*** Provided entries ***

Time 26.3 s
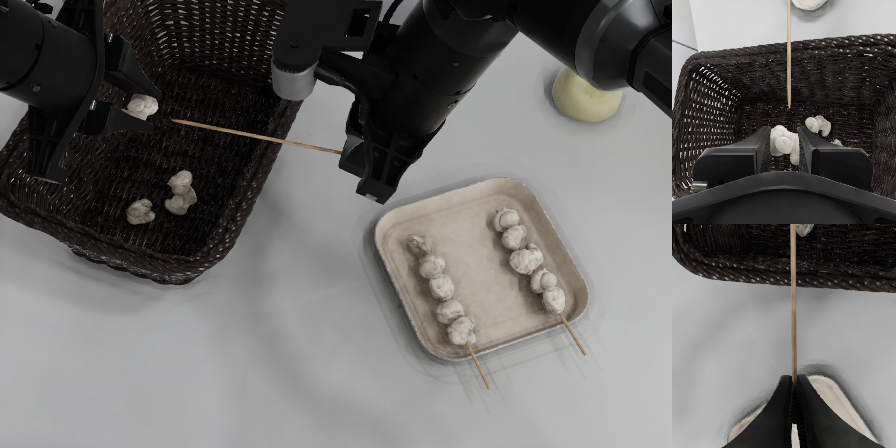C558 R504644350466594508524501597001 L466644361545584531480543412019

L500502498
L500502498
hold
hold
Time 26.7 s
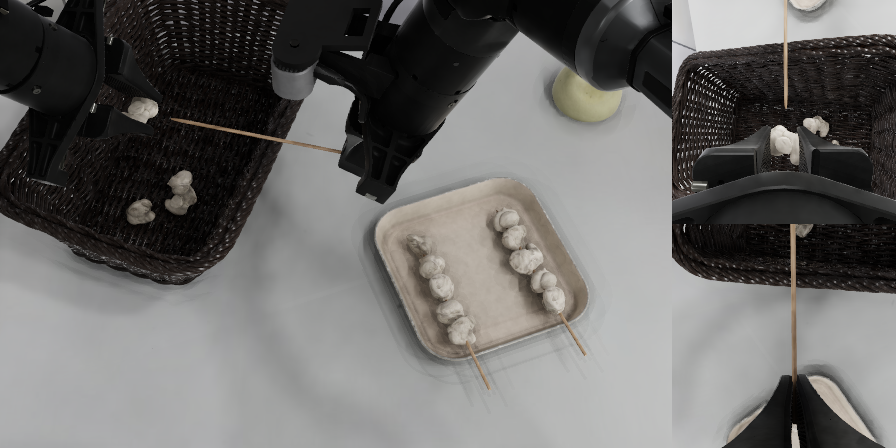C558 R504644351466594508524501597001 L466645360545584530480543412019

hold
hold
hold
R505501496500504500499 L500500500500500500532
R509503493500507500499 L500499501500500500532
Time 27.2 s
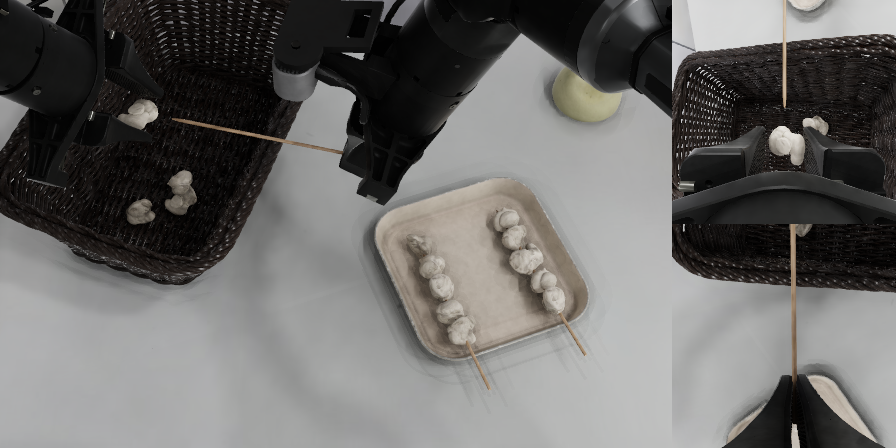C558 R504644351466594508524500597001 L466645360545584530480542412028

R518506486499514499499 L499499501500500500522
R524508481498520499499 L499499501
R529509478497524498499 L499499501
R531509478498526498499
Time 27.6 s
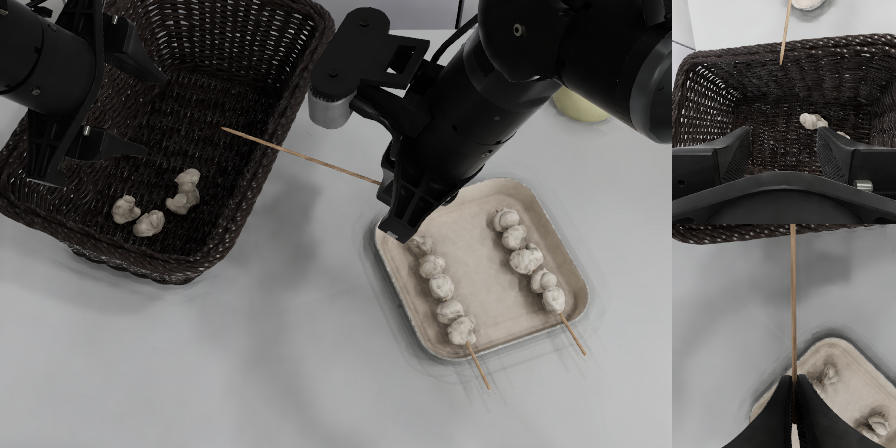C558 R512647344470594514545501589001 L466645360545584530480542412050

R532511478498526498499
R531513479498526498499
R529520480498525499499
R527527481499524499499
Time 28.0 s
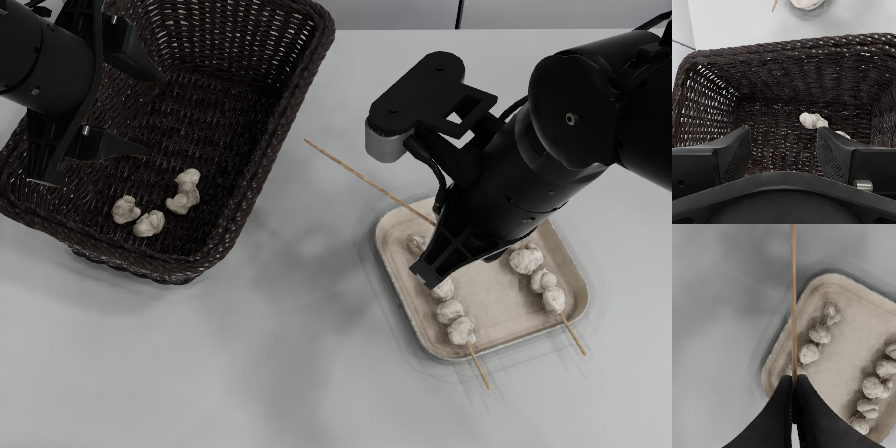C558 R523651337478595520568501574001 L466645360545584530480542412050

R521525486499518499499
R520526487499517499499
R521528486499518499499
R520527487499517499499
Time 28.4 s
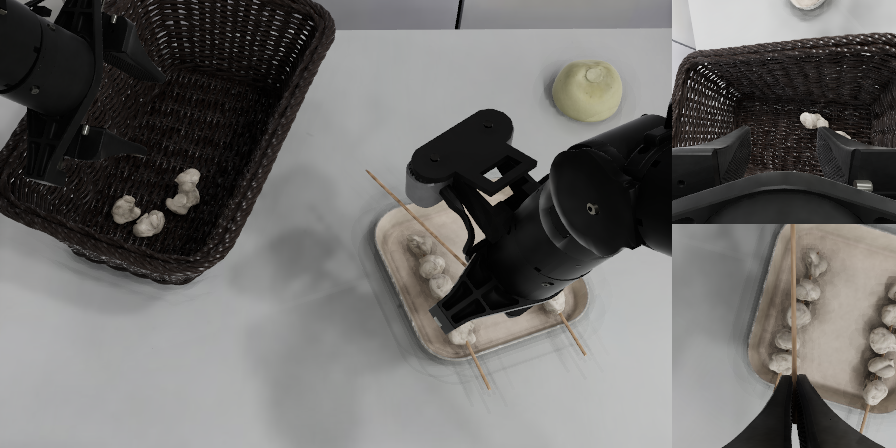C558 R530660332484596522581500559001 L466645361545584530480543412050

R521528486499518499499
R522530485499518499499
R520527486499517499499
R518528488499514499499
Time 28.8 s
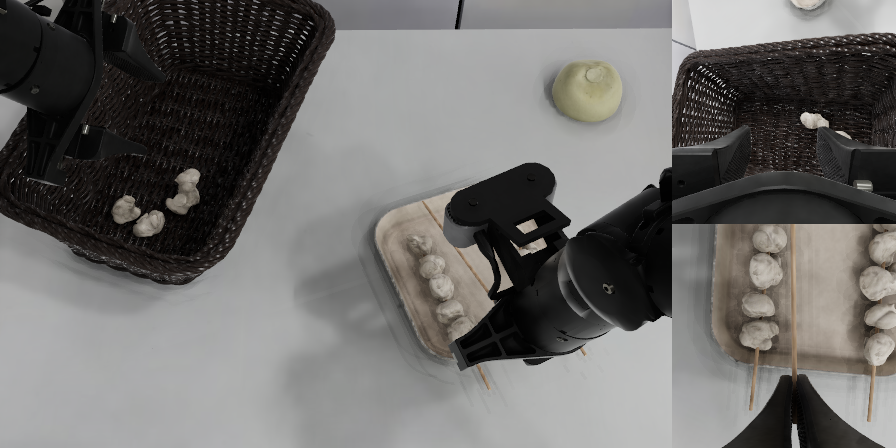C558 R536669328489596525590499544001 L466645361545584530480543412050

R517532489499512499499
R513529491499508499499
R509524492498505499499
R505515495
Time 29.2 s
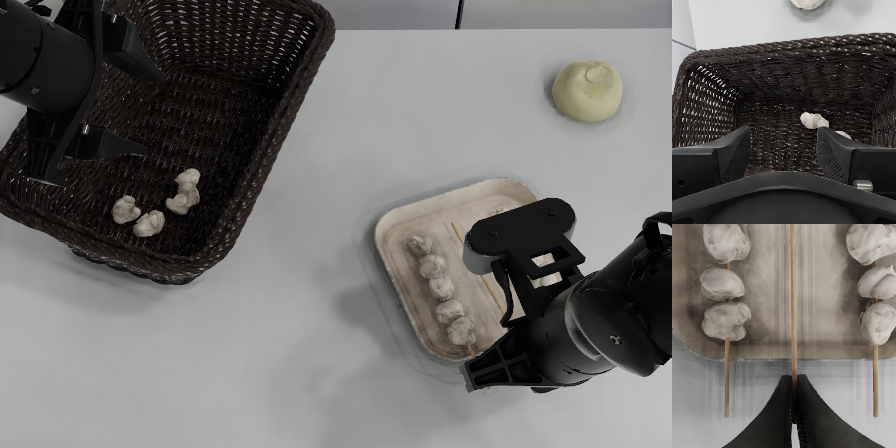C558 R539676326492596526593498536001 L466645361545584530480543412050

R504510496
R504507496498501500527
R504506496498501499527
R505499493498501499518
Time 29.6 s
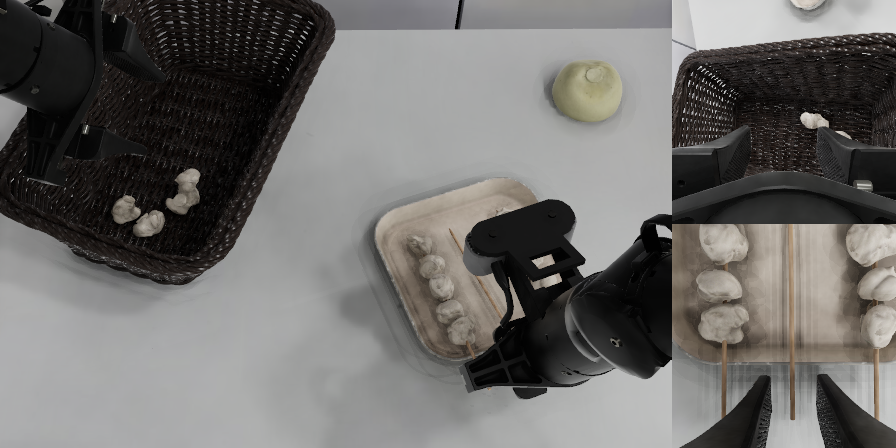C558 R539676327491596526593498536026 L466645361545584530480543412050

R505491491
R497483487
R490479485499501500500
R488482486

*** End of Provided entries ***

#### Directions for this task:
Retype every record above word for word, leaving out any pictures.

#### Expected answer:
Time 26.3 s
C558 R504644350466594508524501597001 L466644361545584531480543412019

L500502498
L500502498
hold
hold
Time 26.7 s
C558 R504644351466594508524501597001 L466645360545584530480543412019

hold
hold
hold
R505501496500504500499 L500500500500500500532
R509503493500507500499 L500499501500500500532
Time 27.2 s
C558 R504644351466594508524500597001 L466645360545584530480542412028

R518506486499514499499 L499499501500500500522
R524508481498520499499 L499499501
R529509478497524498499 L499499501
R531509478498526498499
Time 27.6 s
C558 R512647344470594514545501589001 L466645360545584530480542412050

R532511478498526498499
R531513479498526498499
R529520480498525499499
R527527481499524499499
Time 28.0 s
C558 R523651337478595520568501574001 L466645360545584530480542412050

R521525486499518499499
R520526487499517499499
R521528486499518499499
R520527487499517499499
Time 28.4 s
C558 R530660332484596522581500559001 L466645361545584530480543412050

R521528486499518499499
R522530485499518499499
R520527486499517499499
R518528488499514499499
Time 28.8 s
C558 R536669328489596525590499544001 L466645361545584530480543412050

R517532489499512499499
R513529491499508499499
R509524492498505499499
R505515495
Time 29.2 s
C558 R539676326492596526593498536001 L466645361545584530480543412050

R504510496
R504507496498501500527
R504506496498501499527
R505499493498501499518
Time 29.6 s
C558 R539676327491596526593498536026 L466645361545584530480543412050

R505491491
R497483487
R490479485499501500500
R488482486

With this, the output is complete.